Reputation: 119
I have a programming interview tomorrow and I'm practicing for it. I read that one of the common questions is to find the first repeated character in a string, using the prototype
size_t FindFirstRepeatedChar ( char * );
The best solution I could come up with is
#include <string.h>
#include <vector>
char FindFirstRepeatedChar ( char * S )
{
/* Returns the index of the first repeated character in the string S.
Assume S does indeed contain a repeat.
*/
std::vector<bool> booVec(128,false)
for (char * c1(S), * c2(S+strlen(S)); c1 != c2; ++c1)
{
size_t i((size_t)*c1);
if (booVec[i] == false) booVec[i] = true;
else return (char)i;
}
}
but I'm wondering
(1) Is this wrong?
(2) If it's not wrong, is there any way I can save electrons, i.e. optimize it further?
(3) Is there a standard library algorithm that I can exploit to solve it in 1 line?
Upvotes: 0
Views: 130
Reputation: 16026
Issues:
What others observed already: the negative chars issue is worst because it will crash. Using vector is inefficient because it allocates memory dynamically, a usually expensive operation. Iterating the string once just for finding its end can be avoided by testing for the null char on the fly.
My main concern is that you silently changed the function's return type from what was required/specified. That's pretty bad in this case because a user only reading the specification/documentation would assume that FindFirstRepeatedChar
returns size_t. He could code
size_t firstRepIndex = S[FindFirstRepeatedChar ( char * S )];
which would not even lead to a warning because char has an integer promotion path to size_t. That "index" (in the range 1..255) can be out of range if S
is short so that indexing S
with it will be UB.
Returning a char also conveys less information than an index (where is the repetition?). Lastly, an index has values for "no repetition" (0 or the one-past the last element index), if some day you may want to test unknown strings. Chars do not have an "escape value" because in the general case a char can hold any bit pattern, including 0 (although in this case, since no length parameter is present, we must assume 0 terminated string arguments so that 0 can be used to indicate "not found").
Upvotes: 0
Reputation: 58271
I might try this:
char FindFirstRepeatedChar(char *S) {
size_t i = 1;
while (!memchr(S, S[i], i)) i++;
return S[i];
}
The repeat must appear in the first 256 characters (by the pigeon-hole principle), so this code always runs in O(1) time.
Upvotes: 0
Reputation: 4100
I'm thinking of ways to use regex matching. This works, assuming there is a duplicate. perl -pe '$_=reverse;s/(.*(.).*\2.*)/\2/s'
. It would be better if I could get rid of the reverse, though.
Upvotes: 0
Reputation: 11116
Your code has a few flaws.
First, char
may be signed or unsigned, and casting a signed char
to size_t
directly may have unintended consequences due to sign extension.
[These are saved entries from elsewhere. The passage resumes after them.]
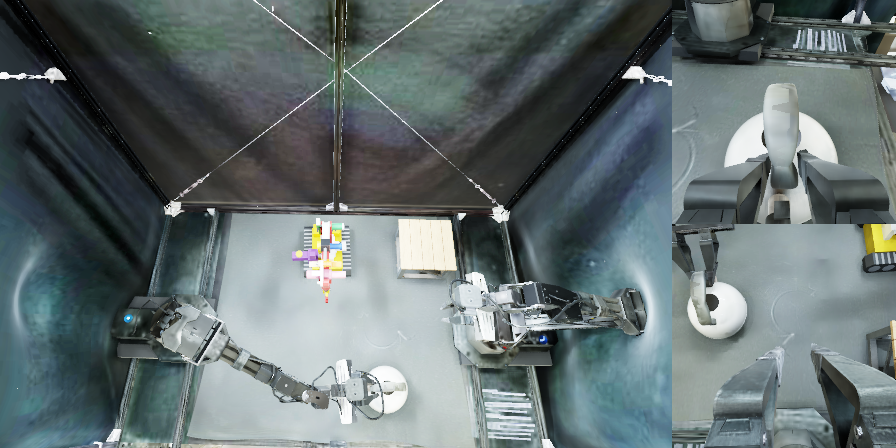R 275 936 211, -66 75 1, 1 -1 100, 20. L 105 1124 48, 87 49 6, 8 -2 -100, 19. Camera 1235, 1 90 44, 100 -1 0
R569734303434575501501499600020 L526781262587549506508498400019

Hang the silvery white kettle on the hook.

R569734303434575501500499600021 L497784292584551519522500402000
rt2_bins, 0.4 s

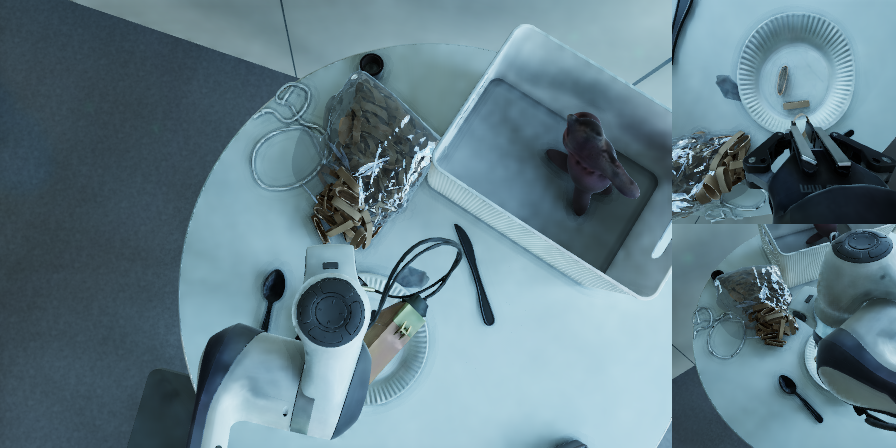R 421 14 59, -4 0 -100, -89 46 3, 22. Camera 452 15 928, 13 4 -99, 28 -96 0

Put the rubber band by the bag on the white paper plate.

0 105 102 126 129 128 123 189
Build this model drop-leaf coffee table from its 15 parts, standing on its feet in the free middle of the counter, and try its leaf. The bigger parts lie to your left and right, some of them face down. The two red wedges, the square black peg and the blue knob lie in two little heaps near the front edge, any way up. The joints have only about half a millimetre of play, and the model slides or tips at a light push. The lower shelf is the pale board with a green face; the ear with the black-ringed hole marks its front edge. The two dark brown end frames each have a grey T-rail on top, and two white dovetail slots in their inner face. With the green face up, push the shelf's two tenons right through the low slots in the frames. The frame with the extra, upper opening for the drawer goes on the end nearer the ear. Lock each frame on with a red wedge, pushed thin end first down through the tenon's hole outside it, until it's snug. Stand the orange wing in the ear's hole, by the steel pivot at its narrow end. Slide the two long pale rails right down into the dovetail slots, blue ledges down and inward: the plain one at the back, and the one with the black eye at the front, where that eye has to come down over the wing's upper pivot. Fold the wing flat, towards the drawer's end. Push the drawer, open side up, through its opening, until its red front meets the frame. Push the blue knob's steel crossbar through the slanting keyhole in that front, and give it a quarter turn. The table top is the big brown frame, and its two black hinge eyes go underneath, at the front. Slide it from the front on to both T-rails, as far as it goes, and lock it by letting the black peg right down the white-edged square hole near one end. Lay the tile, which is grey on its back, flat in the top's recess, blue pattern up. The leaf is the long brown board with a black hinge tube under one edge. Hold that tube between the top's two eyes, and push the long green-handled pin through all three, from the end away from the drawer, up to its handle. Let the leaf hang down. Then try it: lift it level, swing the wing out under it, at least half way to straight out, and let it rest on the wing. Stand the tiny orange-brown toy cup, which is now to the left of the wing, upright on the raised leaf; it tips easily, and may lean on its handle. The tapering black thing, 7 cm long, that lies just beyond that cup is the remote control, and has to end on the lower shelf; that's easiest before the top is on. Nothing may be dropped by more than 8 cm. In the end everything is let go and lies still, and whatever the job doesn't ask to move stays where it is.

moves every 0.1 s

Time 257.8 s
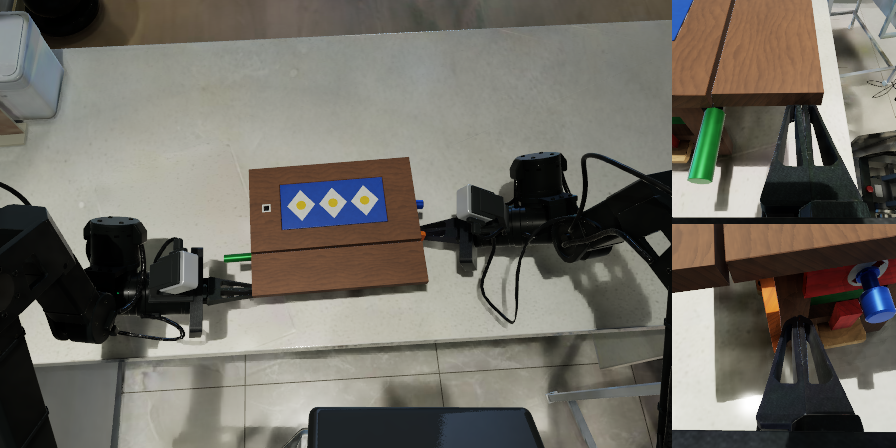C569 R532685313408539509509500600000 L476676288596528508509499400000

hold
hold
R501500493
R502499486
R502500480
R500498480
This is only interesting of course, if you accept that any characters greater than 127 might exist, which your code currently does not support at all - if this is not the case, you can reduce the size of your vector
even further, though.
Second, you perform two iterations, one of which hits the whole string: strlen
can only perform its work by running over the whole string... We can add a little more trickery here by setting the initial value of booVec[0]
to true
: This will trigger the return
on the first occurrence, and thus allow us to completely remove the loop exit condition while improving safety.
Third, your code is not unicode aware, although this might be by design.
By replacing char*
s with char const*
s, we allow the code to work on e.g. string literals as well.
Finally, you can replace your usage of vector
with an array. This will slightly increase runtime memory usage, but will probably increase performance significantly (due to not requiring a heap allocation and no bit-manipulation to extract bits from the bitvector).
char FindFirstRepeatedChar(char const* S)
{
bool booVec[(std::numeric_limits<char>::max)()] = { true };
for (char const* c(S); ; ++c)
{
size_t i(static_cast<unsigned char>(*c));
if (booVec[i] == false) booVec[i] = true;
else return *c;
}
}
Finally, for the standard library: Since standard library algorithms require an end iterator, they will be less performant without additional trickery (e.g. writing an iterator type type with interesting semantics) which requires more code than your whole example.
Upvotes: 0
Reputation: 1737
Usually interviews aren't expecting you to say that this library already does it since they want to check if you can code and write an algorithm.
As to improve it, I would say in an interview they're probably not asking for the best optimization but more for something easy to read (which would also mean less risk of mistakes when you're writing it).
I would probably write a very simple nested loop within the first one. It is slower but very easy to write. I would move to your solution later if they ask me to make something faster.
The main bug you can get in that program is that you input a char
(usually 8 bits) and your vector stores only 128 elements so it will crash if there is a non ASCII character in the string.